An investigation by the paper found that hospital officials at the VA in Iowa City, Iowa, used the illegal guidelines when they hired neurosurgeon John Henry Schneider earlier this year. According to the report, although Schneider revealed in his application the state of Wyoming had revoked his license after numerous malpractice claims, settlements, and a patient death, he was hired anyway. He was still licensed in Montana.

The report said that the malpractice claims against Schneider included “cases alleging he made surgical mistakes that left patients maimed, paralyzed or dead, and that his veteran patients in Iowa already have suffered complications.”

One of those patients, Richard Joseph Hopkins, 65, died from an infection in August after four brain surgeries by Schneider within four weeks, the report said.

Schneider denied providing substandard care or causing complications for poor patient outcomes.
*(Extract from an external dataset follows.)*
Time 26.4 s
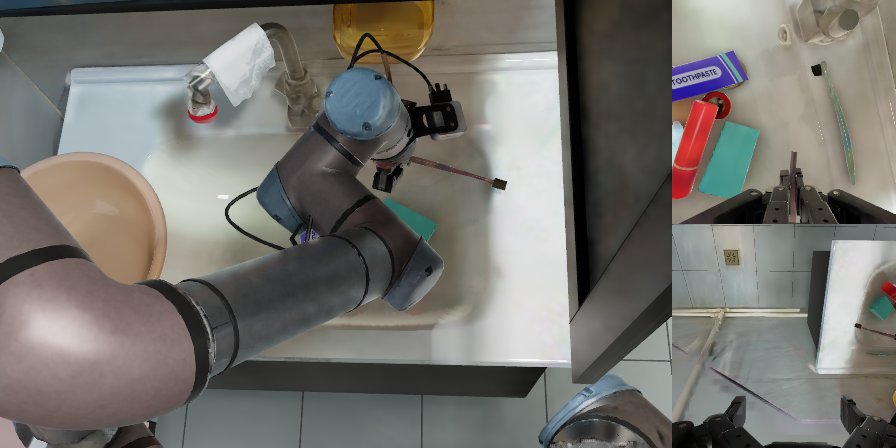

He resigned last month after questions from USA Today. Hospital officials told USA Today they operated under “incorrect guidance” when they hired him.

Amy McIntire, Hopkins’ daughter and a registered nurse, told USA Today that she is “appalled by the ineptitude at the VA.”
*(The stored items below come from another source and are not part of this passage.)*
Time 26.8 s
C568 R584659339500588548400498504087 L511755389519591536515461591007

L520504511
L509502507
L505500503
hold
“For it just to be ignored, it’s crazy,” said McIntire, arguing that the agency is large enough to have staff to make sure they are in compliance with federal law.
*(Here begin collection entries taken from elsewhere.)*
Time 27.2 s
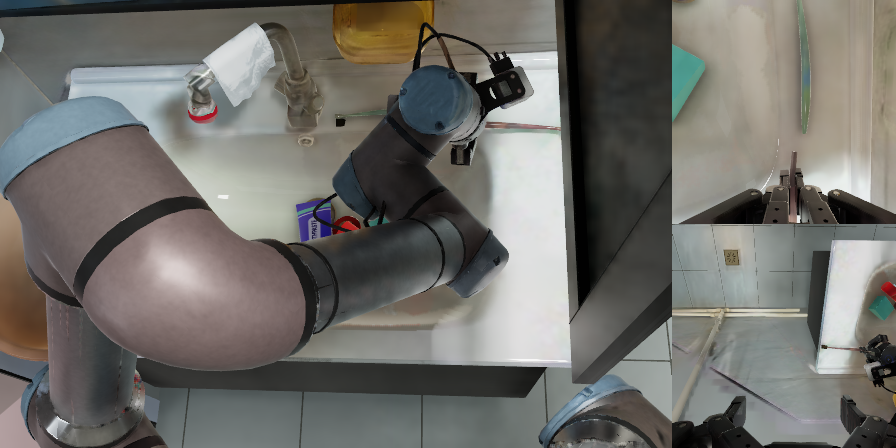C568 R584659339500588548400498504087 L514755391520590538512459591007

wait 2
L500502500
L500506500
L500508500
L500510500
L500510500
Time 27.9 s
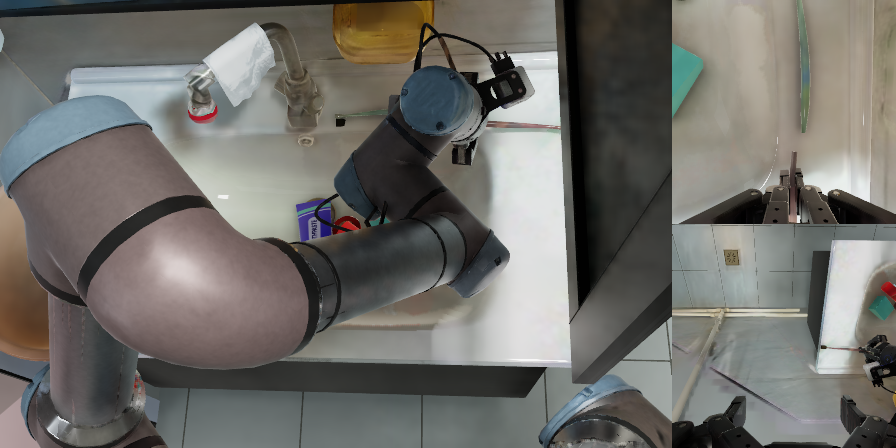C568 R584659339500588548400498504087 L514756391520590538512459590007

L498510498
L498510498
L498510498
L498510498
Schneider wasn’t the only questionable doctor on the VA payroll, The USA Today investigation found. In addition to Schneider, VA hospitals have knowingly hired others with licensing issues and in some cases, “they have gone on to harm veterans”:

A VA hospital in Oklahoma hired a psychiatrist previously sanctioned for sexual misconduct who went on to sleep with a VA patient. The VA in Tomah, Wis., hired a psychiatrist previously disciplined for medication violations who went on to overprescribe narcotics to veterans. A Louisiana VA clinic hired a psychologist with felony convictions. The VA ended up firing him after determining he was a “direct threat to others” and the VA’s mission.

What did the VA say?

VA Secretary David Shulkin told USA Today he ordered a rewrite of the guidelines and a nationwide review to determine if any other health care workers have revoked licenses and to fire those individuals.

“It's very clear to me that our job is to have the best quality doctors that we can provide to take care of veterans, and that’s going to be our policy,” he said.

Shulkin added that health care providers with prior sanctions against their medical licenses such as reprimands will also be reviewed to ensure they are providing quality care to patients at VA hospitals.

Nearly 50 members of Congress in both parties have called on the VA to provide answers about its hospitals' hiring practices since USA Today’s initial report.